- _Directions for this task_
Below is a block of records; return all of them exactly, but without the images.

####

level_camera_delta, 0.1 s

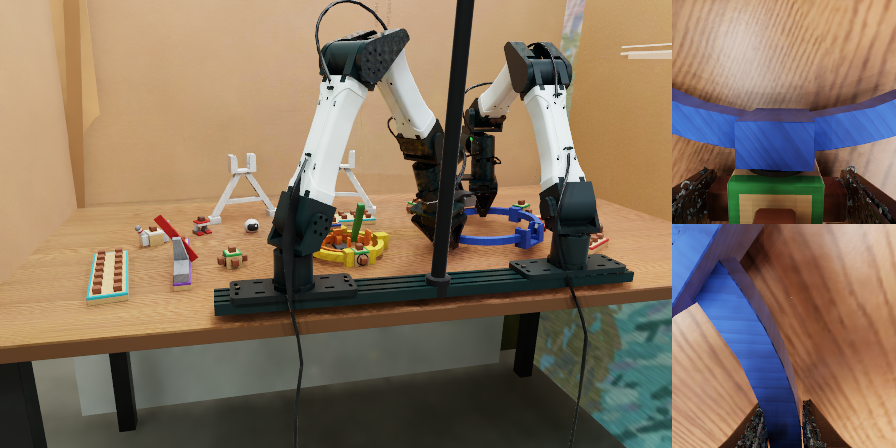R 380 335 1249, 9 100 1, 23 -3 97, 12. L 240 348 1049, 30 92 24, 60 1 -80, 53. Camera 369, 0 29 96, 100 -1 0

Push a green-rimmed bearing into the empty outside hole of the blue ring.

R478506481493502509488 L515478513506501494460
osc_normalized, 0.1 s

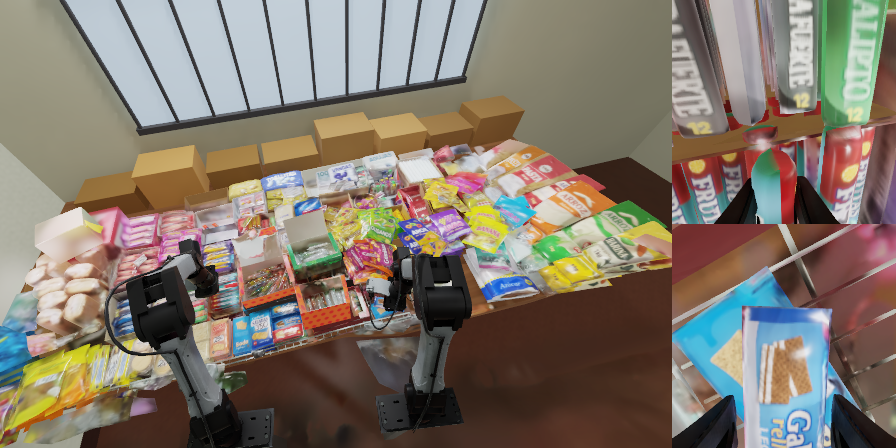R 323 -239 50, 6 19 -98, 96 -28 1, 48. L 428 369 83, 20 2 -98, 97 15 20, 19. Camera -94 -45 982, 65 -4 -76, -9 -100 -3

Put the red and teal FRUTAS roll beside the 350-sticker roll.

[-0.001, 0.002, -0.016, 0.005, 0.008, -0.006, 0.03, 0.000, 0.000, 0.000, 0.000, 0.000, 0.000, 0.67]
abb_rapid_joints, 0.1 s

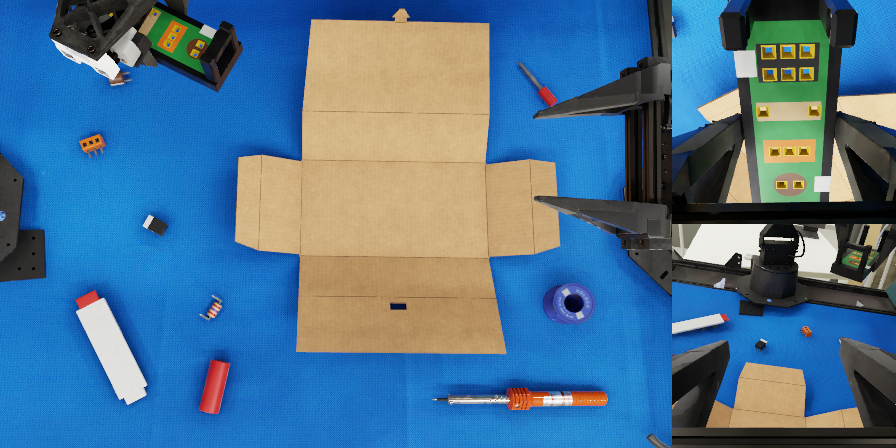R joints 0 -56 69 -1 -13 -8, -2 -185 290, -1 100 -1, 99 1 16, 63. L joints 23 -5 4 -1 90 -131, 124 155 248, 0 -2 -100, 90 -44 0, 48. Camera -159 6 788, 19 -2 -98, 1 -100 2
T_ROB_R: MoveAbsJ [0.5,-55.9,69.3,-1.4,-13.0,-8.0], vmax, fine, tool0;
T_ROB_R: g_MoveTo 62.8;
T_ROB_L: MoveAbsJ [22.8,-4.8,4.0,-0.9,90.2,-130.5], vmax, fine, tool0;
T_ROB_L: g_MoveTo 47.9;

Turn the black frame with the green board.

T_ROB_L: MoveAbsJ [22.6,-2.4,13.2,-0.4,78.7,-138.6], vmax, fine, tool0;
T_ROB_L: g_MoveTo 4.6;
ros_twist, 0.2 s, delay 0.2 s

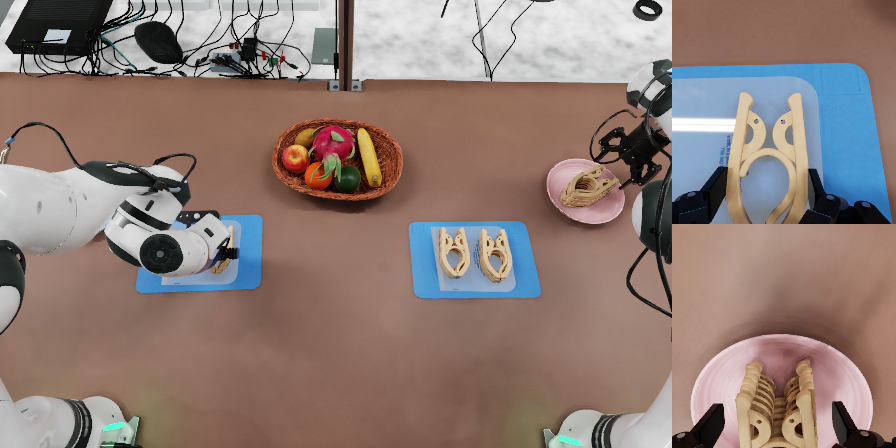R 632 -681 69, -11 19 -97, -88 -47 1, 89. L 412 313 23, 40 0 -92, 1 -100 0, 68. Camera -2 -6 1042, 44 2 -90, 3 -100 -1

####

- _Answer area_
level_camera_delta, 0.1 s

R 380 335 1249, 9 100 1, 23 -3 97, 12. L 240 348 1049, 30 92 24, 60 1 -80, 53. Camera 369, 0 29 96, 100 -1 0

Push a green-rimmed bearing into the empty outside hole of the blue ring.

R478506481493502509488 L515478513506501494460
osc_normalized, 0.1 s

R 323 -239 50, 6 19 -98, 96 -28 1, 48. L 428 369 83, 20 2 -98, 97 15 20, 19. Camera -94 -45 982, 65 -4 -76, -9 -100 -3

Put the red and teal FRUTAS roll beside the 350-sticker roll.

[-0.001, 0.002, -0.016, 0.005, 0.008, -0.006, 0.03, 0.000, 0.000, 0.000, 0.000, 0.000, 0.000, 0.67]
abb_rapid_joints, 0.1 s

R joints 0 -56 69 -1 -13 -8, -2 -185 290, -1 100 -1, 99 1 16, 63. L joints 23 -5 4 -1 90 -131, 124 155 248, 0 -2 -100, 90 -44 0, 48. Camera -159 6 788, 19 -2 -98, 1 -100 2
T_ROB_R: MoveAbsJ [0.5,-55.9,69.3,-1.4,-13.0,-8.0], vmax, fine, tool0;
T_ROB_R: g_MoveTo 62.8;
T_ROB_L: MoveAbsJ [22.8,-4.8,4.0,-0.9,90.2,-130.5], vmax, fine, tool0;
T_ROB_L: g_MoveTo 47.9;

Turn the black frame with the green board.

T_ROB_L: MoveAbsJ [22.6,-2.4,13.2,-0.4,78.7,-138.6], vmax, fine, tool0;
T_ROB_L: g_MoveTo 4.6;
ros_twist, 0.2 s, delay 0.2 s

R 632 -681 69, -11 19 -97, -88 -47 1, 89. L 412 313 23, 40 0 -92, 1 -100 0, 68. Camera -2 -6 1042, 44 2 -90, 3 -100 -1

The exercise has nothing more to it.